Mereka yang Telah Memberi Inspirasi


Oleh Rubina Qurratu'ain Zalfa'
Belakangan ini, saya banyak merenungkan seberapa banyak waktu yang telah saya sia-siakan hanya untuk melakukan aktivitas yang sifatnya duniawi dan mengesampingkan aktivitas yang bisa menjadi bekal saya di akherat nanti. Salah satunya, belajar ilmu agama, yang sejak lahir saya anut hingga saat ini ketika usia saya sudah melewati kepala tiga.

Dari hasil perenungan itu, saya tersadar betapa minimnya pengetahuan agama saya, meski selama ini saya selalu melaksanakan kewajiban sholat lima waktu dan ibadah wajib lainnya, dan sesekali beramal dengan sedikit harta yang saya punya. Tapi entah kenapa, selama itu pula saya tidak pernah merasa tergerak untuk memperdalam ilmu agama. Saya lebih getol mengejar belajar ilmu umum yang saya minati, saya lebih tertarik membaca novel atau buku lainnya yang tidak bernafaskan agama. Untuk mengaji pun malas sekali. Tidak ada waktu dan lelah bekerja sepanjang hari, kerap menjadi alasan saya.

Meski Muslim sejak lahir, saya berfikir menjalankan ibadah yang wajib saja sudah cukup dan belajar agama, termasuk didalamnya belajar atau membaca Al-Quran, tidak terlalu penting. "Yang penting kenal huruf dan bisa baca sedikit-sedikit," kataku waktu itu.

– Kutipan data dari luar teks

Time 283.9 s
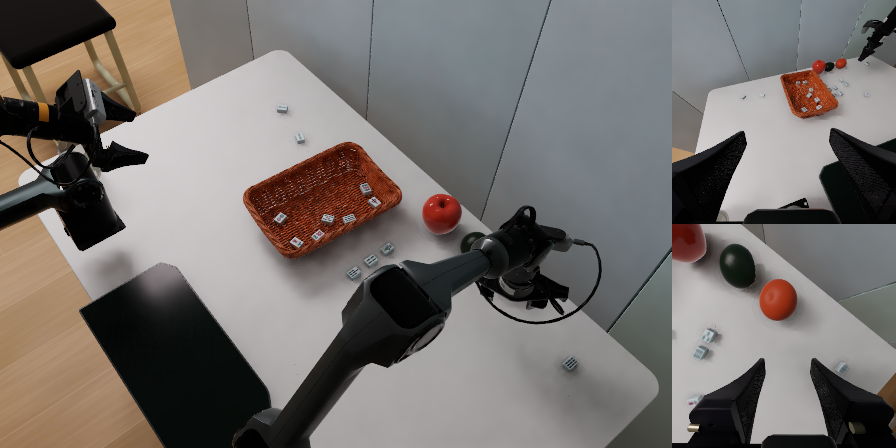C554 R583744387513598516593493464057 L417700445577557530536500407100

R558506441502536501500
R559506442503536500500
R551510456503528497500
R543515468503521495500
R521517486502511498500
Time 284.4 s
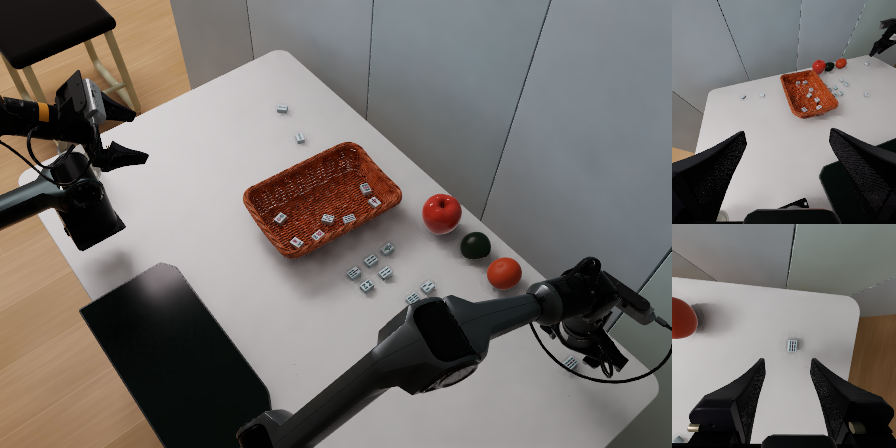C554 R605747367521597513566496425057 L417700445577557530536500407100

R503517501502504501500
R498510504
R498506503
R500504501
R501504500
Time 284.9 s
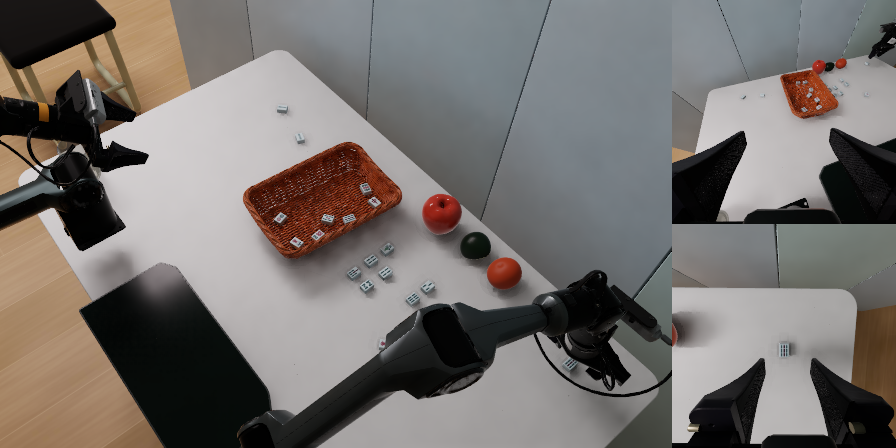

Tetapi pemikiran saya itu berubah total setelah hampir dua tahun ini saya mulai mengikuti pengajian-pengajian. Ternyata, belajar membaca Al-Quran dengan benar itu sangat menyenangkan, belum lagi mengkaji kandungan-kandungannya. Ternyata, dari ceramah-ceramah para ustadz dan ustadzah di pengajian yang saya ikuti, saya mendapati bahwa belajar agama Islam itu mengasyikkan karena meliputi semua aspek kehidupan.

Dan sekarang, situasinya pun jadi berbalik. Saya mulai banyak membeli buku-buku keagamaan, mulai betah mendengarkan ceramah agama di televisi atau radio, dan rasa keingintahuan saya tentang Islam seolah tak pernah habis.

Perubahan itu tidak datang begitu saja. Perubahan itu terjadi karena saya menjumpai beberapa orang yang telah memberi inspirasi dan motivasi bagi saya untuk belajar dan menggali pengetahuan lebih banyak tentang agama saya.

Seorang mualaf, sebut saja namanya Lia, yang sekarang menjadi sahabat karib saya, adalah satu inspirasi besar bagi perubahan itu. Ketika mengenalnya, saya sudah kagum dengan semangatnya belajar membaca Al-Quran dan menggali ilmu agama Islam dengan banyak bertanya dan membaca buku. Saya sempat malu hati, ketika tahu bahwa Lia yang baru dua tahun menjadi mualaf, sudah banyak memahami tentang Islam, bahkan isi Al-Quran. Sementara saya, yang Muslim sejak kecil, sampai saat itu malah belum paham benar apa sebenarnya rukun Islam dan rukun iman-meski saya hapal urutannya-apa keutamaan sholat tahajud, bagaimana berwudhu yang benar, sampai hal-hal kecil yang jika saya tahu ilmunya, bisa menjadi tambahan amaliyah saya di dunia. Ketika itu saya hanya membatin,"Duh betapa meruginya saya."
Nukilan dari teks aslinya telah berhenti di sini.